Courts, Divisions, Venues, and Levels

As part of the description of a case, editors identified the court, or courts, in which a case was heard, and the division (criminal, common law, chancery, probate, bankruptcy, admiralty). If a case was heard in more than one court, each successive level of court is detailed. For those courts which do not have divisions, that field is left blank (e.g., supreme courts).

In the detail provided for each of the courts in which a particular case was heard, editors have indicated the court of origin and the court of judgment. Because most cases began and ended in the same court, these courts are usually the same. The court of origin and the court of judgment will differ if the venue was changed. For example, a case which began in Sangamon County Circuit Court that went to the Menard County Circuit Court on a change of venue will have a court of origin of Sangamon County Circuit Court and a court of judgment as Menard County Circuit Court. Sometimes venues changed more than once. In the example above, if the venue changed again from Menard County Circuit Court to the Christian County Circuit Court, then the court of judgment would be Christian County Circuit Court and the other venue would be Menard County Circuit Court. The court of origin remained as Sangamon County Circuit Court. Changes of venues usually occurred between courts of the same type (e.g. circuit court to another circuit court.) Cases typically moved from one type of court to another type of court by appeal or writ of error.
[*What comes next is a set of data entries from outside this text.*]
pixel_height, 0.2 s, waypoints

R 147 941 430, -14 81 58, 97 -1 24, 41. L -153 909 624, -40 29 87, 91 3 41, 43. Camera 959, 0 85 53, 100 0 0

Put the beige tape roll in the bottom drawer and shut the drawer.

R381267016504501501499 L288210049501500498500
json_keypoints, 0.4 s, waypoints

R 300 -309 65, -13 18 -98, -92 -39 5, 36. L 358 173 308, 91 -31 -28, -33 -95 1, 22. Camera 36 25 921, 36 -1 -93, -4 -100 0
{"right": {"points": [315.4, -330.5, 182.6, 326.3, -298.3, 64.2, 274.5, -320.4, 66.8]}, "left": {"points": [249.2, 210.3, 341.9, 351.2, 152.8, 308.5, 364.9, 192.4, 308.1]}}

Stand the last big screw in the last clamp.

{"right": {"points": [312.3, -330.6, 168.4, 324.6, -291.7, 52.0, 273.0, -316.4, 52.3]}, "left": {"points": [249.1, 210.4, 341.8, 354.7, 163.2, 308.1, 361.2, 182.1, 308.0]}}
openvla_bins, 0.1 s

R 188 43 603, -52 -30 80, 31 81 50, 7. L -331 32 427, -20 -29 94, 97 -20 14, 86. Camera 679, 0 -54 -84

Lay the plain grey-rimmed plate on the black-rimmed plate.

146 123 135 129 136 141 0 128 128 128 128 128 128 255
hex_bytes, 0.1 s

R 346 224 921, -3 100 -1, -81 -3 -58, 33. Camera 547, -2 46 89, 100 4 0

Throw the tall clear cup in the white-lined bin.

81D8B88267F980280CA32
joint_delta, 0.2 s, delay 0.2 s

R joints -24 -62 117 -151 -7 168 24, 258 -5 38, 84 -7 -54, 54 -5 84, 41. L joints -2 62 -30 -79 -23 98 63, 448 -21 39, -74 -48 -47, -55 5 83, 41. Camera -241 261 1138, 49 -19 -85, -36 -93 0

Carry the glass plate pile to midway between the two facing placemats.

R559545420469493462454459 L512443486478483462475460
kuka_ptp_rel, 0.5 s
Court Levels as we have used this term, is generally comparable with the hierarchy of courts and jurisdictions. It is also an abstract tool the editors used to organize some complex cases. Injunctions were filed by litigants as stand-alone actions and also as part of another legal action. For those injunctions that were part of another legal action, the editors generally treated them as part of the process of the original action and did not separate them out. However, in some cases, the judgment in the injunction, which was not the original action, was appealed to a higher court. In that event, the editors have separated the injunction as another level of the case. The litigants in an injunction may differ from the litigants in the original suit, and therefore an appealed injunction case name might differ from the original suit name. The editors concluded that identifying an injunction that was appealed as a separate level of the original case would aid in understanding the whole case. Similarly, some independent cases were bundled by the court for one appeal. To reflect this situation, the editors identified each of the independent cases as a separate case level (at the circuit court) and one level at the supreme court. For the most part, the levels referred to in this edition do coincide with different courts through which a case progressed.